I’m writing in response to Linda Butler’s July 7 guest column (“How lucky we are to have CAPA”) in which she repeats a poker game rumor: city teachers fired to fund CAPA (Department of Climate Action and Project Administration). Later, the writer expresses distress about the spread of disinformation — “disinformation infecting local discussions of city services.”
There’s something disingenuous about using ridiculous poker game banter as the basis for an op-ed to justify the existence of CAPA and to take the “frustrated” community around the school budget to task for “spreading such stories.” If a city, our city, is thought of as a living organism, then city government, including all of its offices and advisory boards, is responsible for supporting “life” within the city.
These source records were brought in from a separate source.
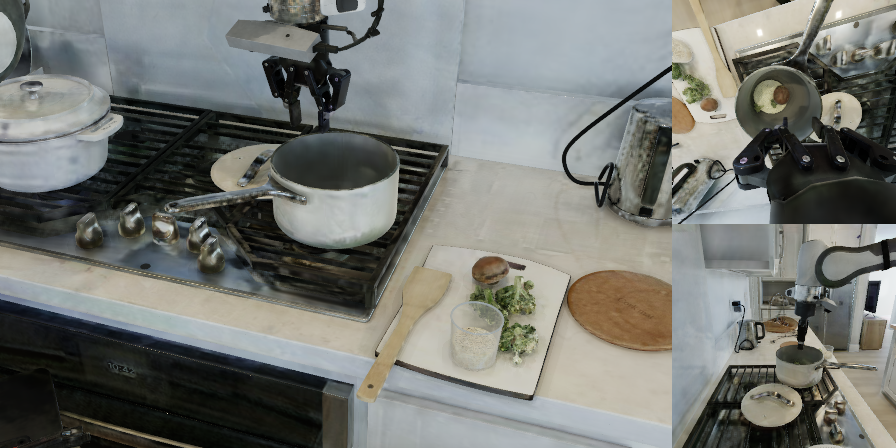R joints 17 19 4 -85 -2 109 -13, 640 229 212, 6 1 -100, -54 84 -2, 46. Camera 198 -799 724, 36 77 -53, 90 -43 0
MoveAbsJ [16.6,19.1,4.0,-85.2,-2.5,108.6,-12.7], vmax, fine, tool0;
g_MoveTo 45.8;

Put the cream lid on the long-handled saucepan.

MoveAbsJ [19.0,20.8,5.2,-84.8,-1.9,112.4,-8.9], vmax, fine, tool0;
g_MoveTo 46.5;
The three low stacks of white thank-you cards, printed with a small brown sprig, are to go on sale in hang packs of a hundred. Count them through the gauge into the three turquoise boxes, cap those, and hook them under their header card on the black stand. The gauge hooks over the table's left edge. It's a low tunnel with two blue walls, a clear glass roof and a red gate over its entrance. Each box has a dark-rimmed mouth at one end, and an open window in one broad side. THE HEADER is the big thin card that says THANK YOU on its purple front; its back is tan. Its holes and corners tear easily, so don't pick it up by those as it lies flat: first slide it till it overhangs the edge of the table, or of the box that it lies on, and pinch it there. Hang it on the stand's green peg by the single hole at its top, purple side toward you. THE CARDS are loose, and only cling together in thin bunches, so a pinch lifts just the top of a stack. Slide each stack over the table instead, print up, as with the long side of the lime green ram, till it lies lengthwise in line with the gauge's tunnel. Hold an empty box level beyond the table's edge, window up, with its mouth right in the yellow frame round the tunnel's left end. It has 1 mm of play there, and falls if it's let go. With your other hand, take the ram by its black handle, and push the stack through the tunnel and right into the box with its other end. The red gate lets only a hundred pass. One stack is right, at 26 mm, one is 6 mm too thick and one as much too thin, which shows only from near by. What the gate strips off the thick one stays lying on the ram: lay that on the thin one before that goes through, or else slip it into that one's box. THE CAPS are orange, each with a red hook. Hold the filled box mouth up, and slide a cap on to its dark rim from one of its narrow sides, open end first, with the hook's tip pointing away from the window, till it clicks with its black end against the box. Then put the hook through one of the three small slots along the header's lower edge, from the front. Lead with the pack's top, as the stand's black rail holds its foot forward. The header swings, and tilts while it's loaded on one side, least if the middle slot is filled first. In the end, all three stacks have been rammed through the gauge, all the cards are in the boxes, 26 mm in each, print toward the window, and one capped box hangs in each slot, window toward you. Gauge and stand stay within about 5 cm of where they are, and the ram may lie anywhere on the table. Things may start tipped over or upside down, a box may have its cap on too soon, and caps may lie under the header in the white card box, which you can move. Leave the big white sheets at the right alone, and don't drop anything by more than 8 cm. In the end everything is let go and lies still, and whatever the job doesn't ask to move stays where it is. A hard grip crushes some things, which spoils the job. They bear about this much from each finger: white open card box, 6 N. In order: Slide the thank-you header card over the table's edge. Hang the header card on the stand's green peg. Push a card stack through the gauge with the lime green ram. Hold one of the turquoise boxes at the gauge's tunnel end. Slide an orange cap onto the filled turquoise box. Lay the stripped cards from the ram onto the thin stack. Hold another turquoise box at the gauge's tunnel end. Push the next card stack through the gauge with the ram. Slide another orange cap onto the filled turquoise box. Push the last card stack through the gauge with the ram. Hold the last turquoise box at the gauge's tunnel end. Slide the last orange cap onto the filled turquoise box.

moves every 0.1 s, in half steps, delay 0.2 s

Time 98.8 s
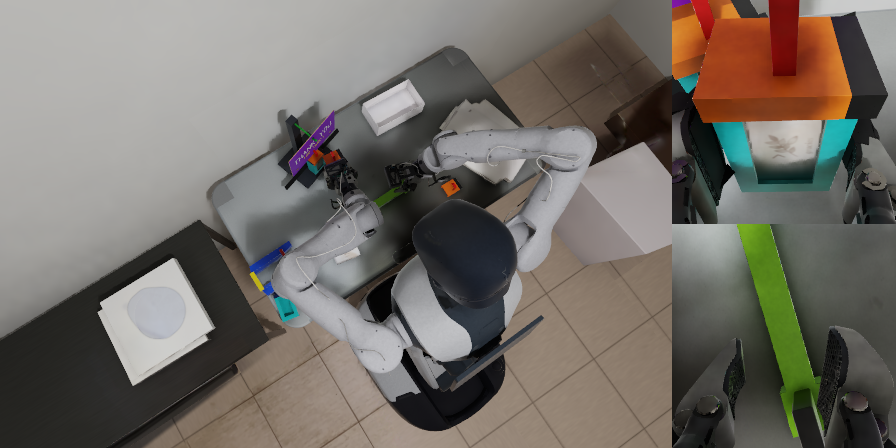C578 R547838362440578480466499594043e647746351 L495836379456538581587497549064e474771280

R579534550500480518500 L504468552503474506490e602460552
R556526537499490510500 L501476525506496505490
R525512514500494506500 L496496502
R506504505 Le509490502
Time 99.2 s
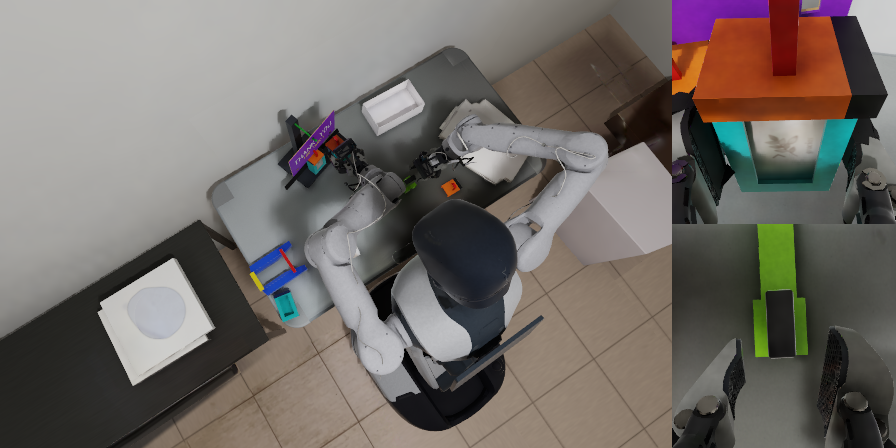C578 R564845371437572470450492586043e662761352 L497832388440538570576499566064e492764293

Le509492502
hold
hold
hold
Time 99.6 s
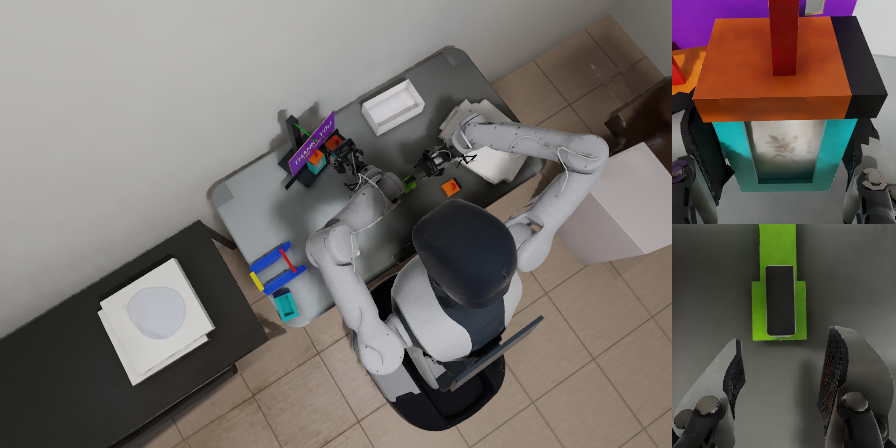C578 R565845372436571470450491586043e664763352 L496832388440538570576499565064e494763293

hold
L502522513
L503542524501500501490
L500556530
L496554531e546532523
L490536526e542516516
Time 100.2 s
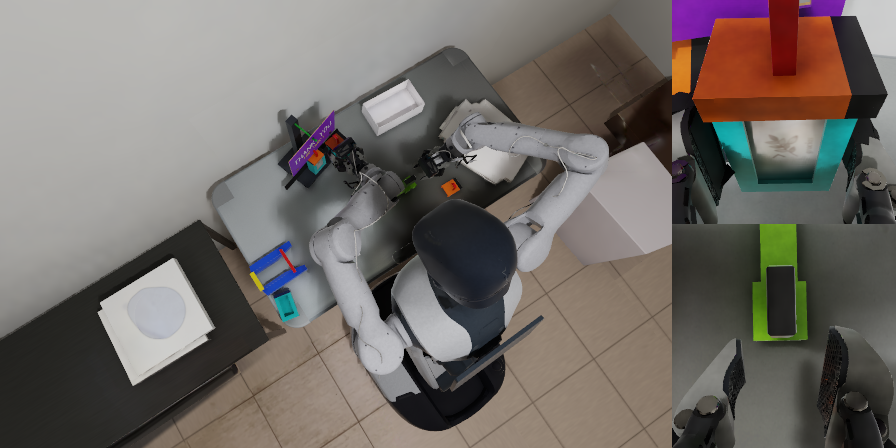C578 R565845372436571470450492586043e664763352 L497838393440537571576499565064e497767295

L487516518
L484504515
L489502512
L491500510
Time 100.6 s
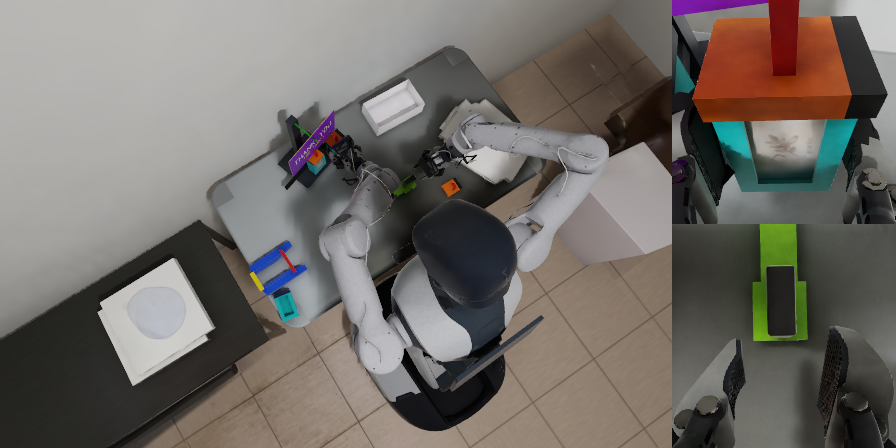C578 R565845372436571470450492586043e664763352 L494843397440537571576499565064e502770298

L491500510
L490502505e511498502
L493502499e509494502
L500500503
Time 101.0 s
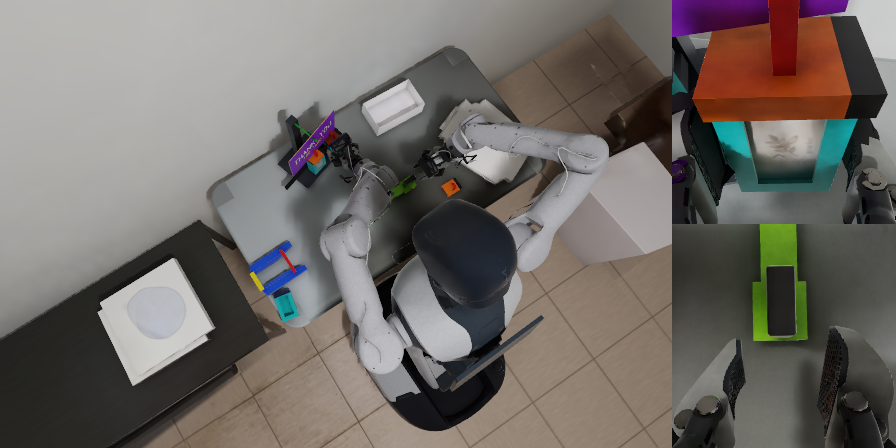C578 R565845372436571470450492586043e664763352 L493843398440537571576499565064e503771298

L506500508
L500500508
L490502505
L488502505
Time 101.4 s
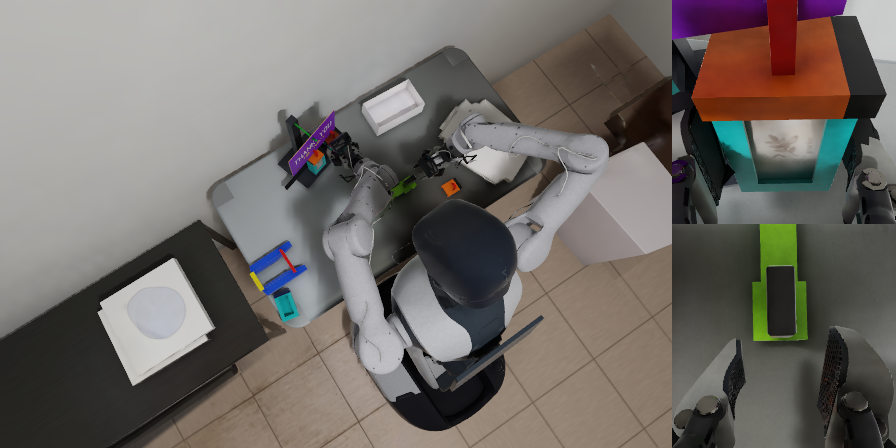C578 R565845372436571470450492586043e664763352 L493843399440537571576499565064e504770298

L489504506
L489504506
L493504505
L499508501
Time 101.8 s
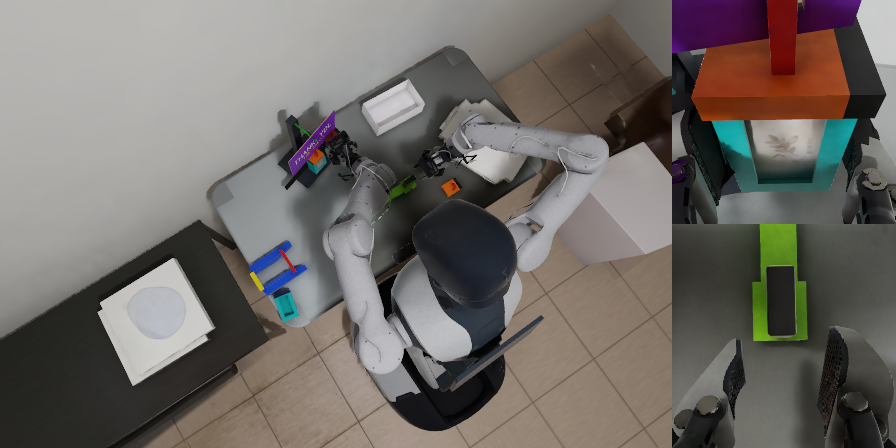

It is responsible for keeping the city — the infrastructure, sidewalks and streets, public schools, parks and conservation areas, the local businesses as well as the the community of people and our institutions — healthy.
In order to meet this huge responsibility, urban planners from Jane Jacobs to more modern practitioners urge city planners to focus on “real life” rather than top-down flash that might look good but does nothing to honestly sustain the city or contribute to its livability. What most people, are looking for in a place, is “… pretty mundane,” according to writer Nicholas Lemann, “… a neighborhood, a patch of ground, a measure of peace and security, a family, status, dignity.”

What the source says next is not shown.